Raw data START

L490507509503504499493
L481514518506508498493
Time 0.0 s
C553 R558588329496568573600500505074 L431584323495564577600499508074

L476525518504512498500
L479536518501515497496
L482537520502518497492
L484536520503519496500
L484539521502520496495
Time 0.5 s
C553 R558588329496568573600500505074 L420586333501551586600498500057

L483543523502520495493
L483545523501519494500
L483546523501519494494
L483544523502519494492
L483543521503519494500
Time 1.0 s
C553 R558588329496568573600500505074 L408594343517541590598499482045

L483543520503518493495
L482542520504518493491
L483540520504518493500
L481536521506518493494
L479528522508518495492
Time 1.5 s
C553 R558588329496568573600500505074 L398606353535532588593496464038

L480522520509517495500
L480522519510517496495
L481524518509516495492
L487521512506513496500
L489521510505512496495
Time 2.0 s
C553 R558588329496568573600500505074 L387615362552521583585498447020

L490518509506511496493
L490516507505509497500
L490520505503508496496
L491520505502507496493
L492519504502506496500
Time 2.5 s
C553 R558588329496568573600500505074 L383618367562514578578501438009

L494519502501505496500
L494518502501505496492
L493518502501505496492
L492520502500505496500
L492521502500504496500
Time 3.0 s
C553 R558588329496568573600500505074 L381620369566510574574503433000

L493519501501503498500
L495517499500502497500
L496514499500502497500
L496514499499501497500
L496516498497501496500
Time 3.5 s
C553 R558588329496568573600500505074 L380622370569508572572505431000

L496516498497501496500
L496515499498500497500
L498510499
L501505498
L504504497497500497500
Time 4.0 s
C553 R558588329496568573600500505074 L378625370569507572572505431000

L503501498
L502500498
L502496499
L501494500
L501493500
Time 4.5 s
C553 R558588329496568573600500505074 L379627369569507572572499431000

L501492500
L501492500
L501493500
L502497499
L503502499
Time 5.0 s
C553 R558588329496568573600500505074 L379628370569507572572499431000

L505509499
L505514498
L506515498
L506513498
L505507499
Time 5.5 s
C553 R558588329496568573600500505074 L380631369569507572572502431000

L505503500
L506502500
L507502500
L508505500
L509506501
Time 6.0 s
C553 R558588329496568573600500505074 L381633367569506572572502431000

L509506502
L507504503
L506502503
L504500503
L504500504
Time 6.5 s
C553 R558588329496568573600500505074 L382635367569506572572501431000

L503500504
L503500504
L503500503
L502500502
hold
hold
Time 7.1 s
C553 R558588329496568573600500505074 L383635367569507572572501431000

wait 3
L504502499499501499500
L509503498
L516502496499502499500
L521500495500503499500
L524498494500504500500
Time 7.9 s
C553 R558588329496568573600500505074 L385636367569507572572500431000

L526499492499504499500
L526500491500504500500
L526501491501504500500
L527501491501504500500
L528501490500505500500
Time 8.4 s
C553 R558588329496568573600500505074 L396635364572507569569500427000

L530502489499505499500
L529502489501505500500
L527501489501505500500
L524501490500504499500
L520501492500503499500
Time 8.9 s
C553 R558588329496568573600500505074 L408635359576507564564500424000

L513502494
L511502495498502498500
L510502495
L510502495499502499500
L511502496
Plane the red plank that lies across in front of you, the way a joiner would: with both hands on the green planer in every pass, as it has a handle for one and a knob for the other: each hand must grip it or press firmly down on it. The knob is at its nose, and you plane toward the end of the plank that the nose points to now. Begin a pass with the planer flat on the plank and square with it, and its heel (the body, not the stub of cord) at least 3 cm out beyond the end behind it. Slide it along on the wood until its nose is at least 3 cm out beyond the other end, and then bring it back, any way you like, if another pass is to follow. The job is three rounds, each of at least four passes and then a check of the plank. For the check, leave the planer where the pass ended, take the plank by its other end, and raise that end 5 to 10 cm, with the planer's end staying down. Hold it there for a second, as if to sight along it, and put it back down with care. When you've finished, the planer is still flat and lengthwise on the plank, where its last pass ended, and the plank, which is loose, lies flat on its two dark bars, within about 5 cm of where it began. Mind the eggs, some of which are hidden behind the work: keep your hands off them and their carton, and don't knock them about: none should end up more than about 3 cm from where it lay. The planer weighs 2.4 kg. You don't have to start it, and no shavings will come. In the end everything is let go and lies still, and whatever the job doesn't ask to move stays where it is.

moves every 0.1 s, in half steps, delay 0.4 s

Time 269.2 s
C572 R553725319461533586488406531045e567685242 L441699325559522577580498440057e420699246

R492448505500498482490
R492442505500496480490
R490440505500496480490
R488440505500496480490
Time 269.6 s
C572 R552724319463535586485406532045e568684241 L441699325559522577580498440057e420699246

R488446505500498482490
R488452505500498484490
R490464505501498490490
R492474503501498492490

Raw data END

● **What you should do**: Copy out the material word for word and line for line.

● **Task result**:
L490507509503504499493
L481514518506508498493
Time 0.0 s
C553 R558588329496568573600500505074 L431584323495564577600499508074

L476525518504512498500
L479536518501515497496
L482537520502518497492
L484536520503519496500
L484539521502520496495
Time 0.5 s
C553 R558588329496568573600500505074 L420586333501551586600498500057

L483543523502520495493
L483545523501519494500
L483546523501519494494
L483544523502519494492
L483543521503519494500
Time 1.0 s
C553 R558588329496568573600500505074 L408594343517541590598499482045

L483543520503518493495
L482542520504518493491
L483540520504518493500
L481536521506518493494
L479528522508518495492
Time 1.5 s
C553 R558588329496568573600500505074 L398606353535532588593496464038

L480522520509517495500
L480522519510517496495
L481524518509516495492
L487521512506513496500
L489521510505512496495
Time 2.0 s
C553 R558588329496568573600500505074 L387615362552521583585498447020

L490518509506511496493
L490516507505509497500
L490520505503508496496
L491520505502507496493
L492519504502506496500
Time 2.5 s
C553 R558588329496568573600500505074 L383618367562514578578501438009

L494519502501505496500
L494518502501505496492
L493518502501505496492
L492520502500505496500
L492521502500504496500
Time 3.0 s
C553 R558588329496568573600500505074 L381620369566510574574503433000

L493519501501503498500
L495517499500502497500
L496514499500502497500
L496514499499501497500
L496516498497501496500
Time 3.5 s
C553 R558588329496568573600500505074 L380622370569508572572505431000

L496516498497501496500
L496515499498500497500
L498510499
L501505498
L504504497497500497500
Time 4.0 s
C553 R558588329496568573600500505074 L378625370569507572572505431000

L503501498
L502500498
L502496499
L501494500
L501493500
Time 4.5 s
C553 R558588329496568573600500505074 L379627369569507572572499431000

L501492500
L501492500
L501493500
L502497499
L503502499
Time 5.0 s
C553 R558588329496568573600500505074 L379628370569507572572499431000

L505509499
L505514498
L506515498
L506513498
L505507499
Time 5.5 s
C553 R558588329496568573600500505074 L380631369569507572572502431000

L505503500
L506502500
L507502500
L508505500
L509506501
Time 6.0 s
C553 R558588329496568573600500505074 L381633367569506572572502431000

L509506502
L507504503
L506502503
L504500503
L504500504
Time 6.5 s
C553 R558588329496568573600500505074 L382635367569506572572501431000

L503500504
L503500504
L503500503
L502500502
hold
hold
Time 7.1 s
C553 R558588329496568573600500505074 L383635367569507572572501431000

wait 3
L504502499499501499500
L509503498
L516502496499502499500
L521500495500503499500
L524498494500504500500
Time 7.9 s
C553 R558588329496568573600500505074 L385636367569507572572500431000

L526499492499504499500
L526500491500504500500
L526501491501504500500
L527501491501504500500
L528501490500505500500
Time 8.4 s
C553 R558588329496568573600500505074 L396635364572507569569500427000

L530502489499505499500
L529502489501505500500
L527501489501505500500
L524501490500504499500
L520501492500503499500
Time 8.9 s
C553 R558588329496568573600500505074 L408635359576507564564500424000

L513502494
L511502495498502498500
L510502495
L510502495499502499500
L511502496
Plane the red plank that lies across in front of you, the way a joiner would: with both hands on the green planer in every pass, as it has a handle for one and a knob for the other: each hand must grip it or press firmly down on it. The knob is at its nose, and you plane toward the end of the plank that the nose points to now. Begin a pass with the planer flat on the plank and square with it, and its heel (the body, not the stub of cord) at least 3 cm out beyond the end behind it. Slide it along on the wood until its nose is at least 3 cm out beyond the other end, and then bring it back, any way you like, if another pass is to follow. The job is three rounds, each of at least four passes and then a check of the plank. For the check, leave the planer where the pass ended, take the plank by its other end, and raise that end 5 to 10 cm, with the planer's end staying down. Hold it there for a second, as if to sight along it, and put it back down with care. When you've finished, the planer is still flat and lengthwise on the plank, where its last pass ended, and the plank, which is loose, lies flat on its two dark bars, within about 5 cm of where it began. Mind the eggs, some of which are hidden behind the work: keep your hands off them and their carton, and don't knock them about: none should end up more than about 3 cm from where it lay. The planer weighs 2.4 kg. You don't have to start it, and no shavings will come. In the end everything is let go and lies still, and whatever the job doesn't ask to move stays where it is.

moves every 0.1 s, in half steps, delay 0.4 s

Time 269.2 s
C572 R553725319461533586488406531045e567685242 L441699325559522577580498440057e420699246

R492448505500498482490
R492442505500496480490
R490440505500496480490
R488440505500496480490
Time 269.6 s
C572 R552724319463535586485406532045e568684241 L441699325559522577580498440057e420699246

R488446505500498482490
R488452505500498484490
R490464505501498490490
R492474503501498492490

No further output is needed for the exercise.